Asked about Trump’s performance as President in general, and in particular about the President’s way of responding to last weekend’s clash between white nationalists and counter-protestors in Charlottesville, Virginia, Corker laid it on the line:
“I do think there need to some radical changes. The President has not yet been able to demonstrate the stability or the competence he needs to demonstrate….He has not demonstrated that he understands what has made this nation great….Without the things I just mentioned happening, the nation is going to go through great peril….We should hope…. that he does some self-reflection, does what is necessary to demonstrate some stability, to demonstrate some competence, to demonstrate that he understands the character of our nation…..
The Senator went on: “We’re at the point where there have to be radical changes at the White House itself. It has to happen. I think the President needs to take stock of the role he plays in our nation and move beyond himself.”
Corker was asked to elaborate on the President’s fluctuating response to the Charlottesville situation, in which a professed neo-Nazi is accused of murder after driving his car into a crowd, causing one death and numerous injuries.
Trump had first spoken vague words on Sunday disapproving violence “on many sides,” on Monday was coaxed into making prepared remarks denouncing neo-Nazis and Ku Klux Klan participants in particular, and in ad-libbed remarks on Tuesday reverted to his first position, actually making the claim that the ranks of the alt-right protesters, who chanted against Jews and gave the Nazi salute, contained “many fine people” who were merely trying to defend their heritage by holding on to Confederate memorials slated for removal.
holding on to
Corker said, “We need to speak to what’s good in our nation. Neo-Nazi groups, KKK groups…are not what’s good in our nation. I don’t think that the President has appropriately spoken to the nation on this issue, and sometimes he get in a situation where he doubles down to try to make a wrong a right. I think he’s done that in this case.
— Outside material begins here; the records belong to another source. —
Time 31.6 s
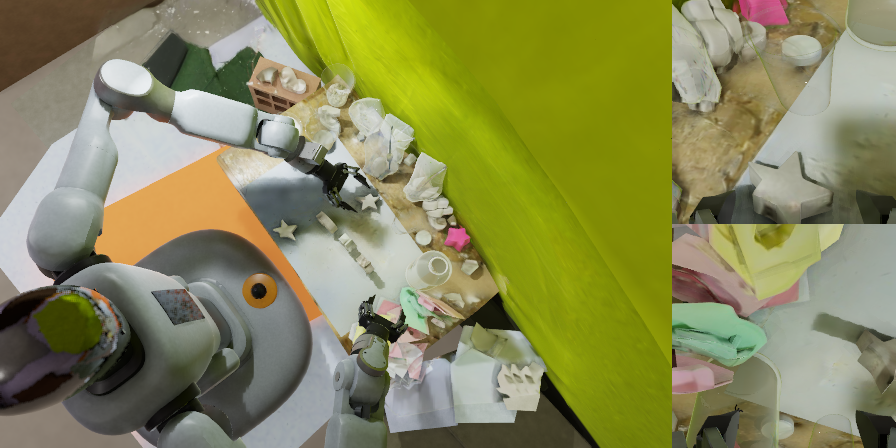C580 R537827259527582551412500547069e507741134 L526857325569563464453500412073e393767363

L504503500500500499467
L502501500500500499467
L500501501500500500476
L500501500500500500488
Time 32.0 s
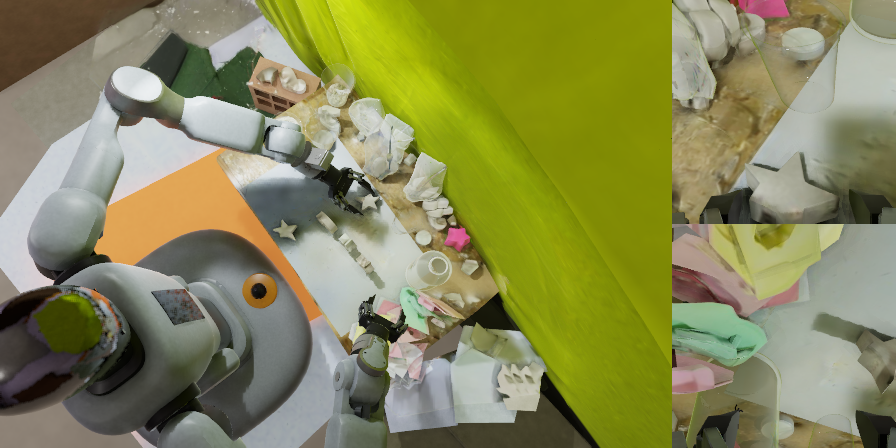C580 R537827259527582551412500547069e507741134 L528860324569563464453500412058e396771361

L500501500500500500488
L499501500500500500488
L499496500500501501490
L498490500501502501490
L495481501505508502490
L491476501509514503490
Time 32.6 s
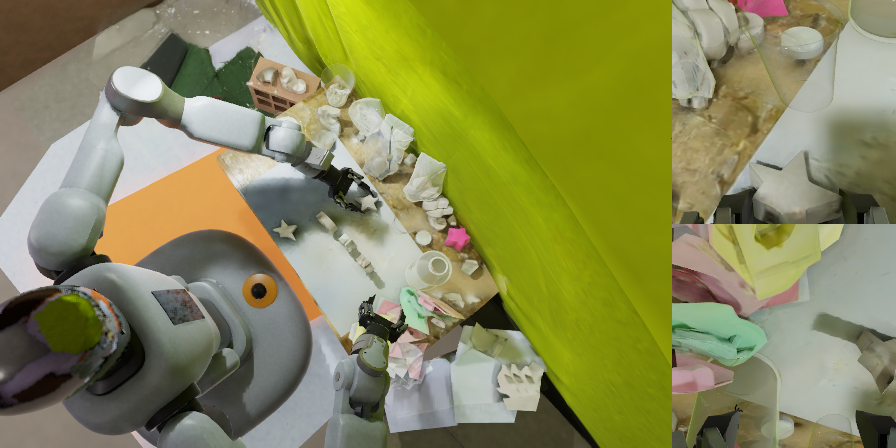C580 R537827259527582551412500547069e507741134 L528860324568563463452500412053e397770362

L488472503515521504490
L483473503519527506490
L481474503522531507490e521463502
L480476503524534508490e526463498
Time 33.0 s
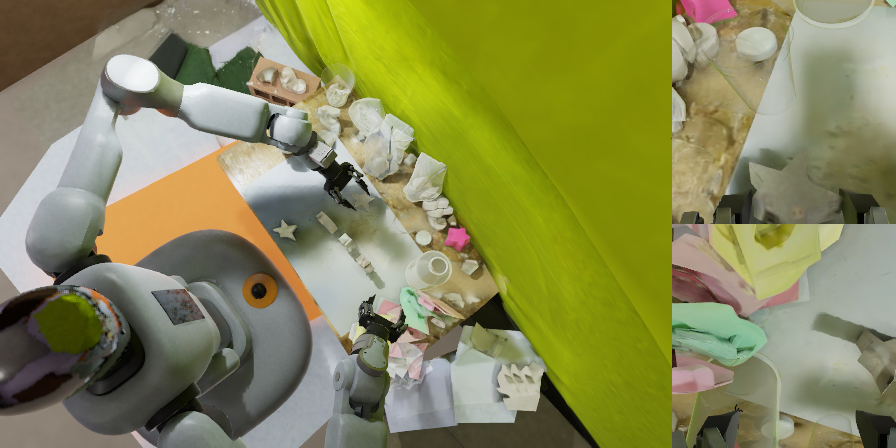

I would ask that he take stock of who he is as President of all the people in our nation.
Asked to comment on a current campaign to remove a bust of Confederate General Nathan Baedford Forresrt from the state Capitol, Corker said, : We don’t want to do away with history….Let’s put it in a museum, and let’s have the type of people … At the places where people go to assemble, to make laws, to discuss aspirational maybe what would be better there is to have aspirational figures, and maybe we keep the history in museums.”